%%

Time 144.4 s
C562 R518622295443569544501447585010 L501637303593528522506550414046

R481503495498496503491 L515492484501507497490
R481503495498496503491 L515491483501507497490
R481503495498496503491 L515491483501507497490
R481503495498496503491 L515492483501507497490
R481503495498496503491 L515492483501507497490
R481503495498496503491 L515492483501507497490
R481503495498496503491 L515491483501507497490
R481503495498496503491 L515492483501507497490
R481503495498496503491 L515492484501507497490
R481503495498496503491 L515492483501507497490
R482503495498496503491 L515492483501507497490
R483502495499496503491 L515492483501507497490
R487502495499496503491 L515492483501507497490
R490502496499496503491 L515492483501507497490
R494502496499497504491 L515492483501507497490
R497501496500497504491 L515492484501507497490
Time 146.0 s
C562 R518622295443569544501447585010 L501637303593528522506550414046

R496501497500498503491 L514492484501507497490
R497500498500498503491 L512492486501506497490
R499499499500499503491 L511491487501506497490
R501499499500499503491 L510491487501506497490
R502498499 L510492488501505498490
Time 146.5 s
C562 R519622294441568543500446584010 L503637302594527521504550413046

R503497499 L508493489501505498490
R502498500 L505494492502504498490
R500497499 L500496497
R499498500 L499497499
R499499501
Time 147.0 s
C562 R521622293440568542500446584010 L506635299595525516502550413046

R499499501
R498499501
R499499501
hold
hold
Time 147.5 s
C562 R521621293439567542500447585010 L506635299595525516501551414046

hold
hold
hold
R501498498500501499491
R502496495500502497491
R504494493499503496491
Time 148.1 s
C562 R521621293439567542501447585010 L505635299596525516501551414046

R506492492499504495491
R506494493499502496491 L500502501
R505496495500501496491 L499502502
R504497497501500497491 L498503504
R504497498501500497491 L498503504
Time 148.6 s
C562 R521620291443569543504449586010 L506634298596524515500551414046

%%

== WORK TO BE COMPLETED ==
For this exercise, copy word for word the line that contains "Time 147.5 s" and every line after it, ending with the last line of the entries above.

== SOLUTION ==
Time 147.5 s
C562 R521621293439567542500447585010 L506635299595525516501551414046

hold
hold
hold
R501498498500501499491
R502496495500502497491
R504494493499503496491
Time 148.1 s
C562 R521621293439567542501447585010 L505635299596525516501551414046

R506492492499504495491
R506494493499502496491 L500502501
R505496495500501496491 L499502502
R504497497501500497491 L498503504
R504497498501500497491 L498503504
Time 148.6 s
C562 R521620291443569543504449586010 L506634298596524515500551414046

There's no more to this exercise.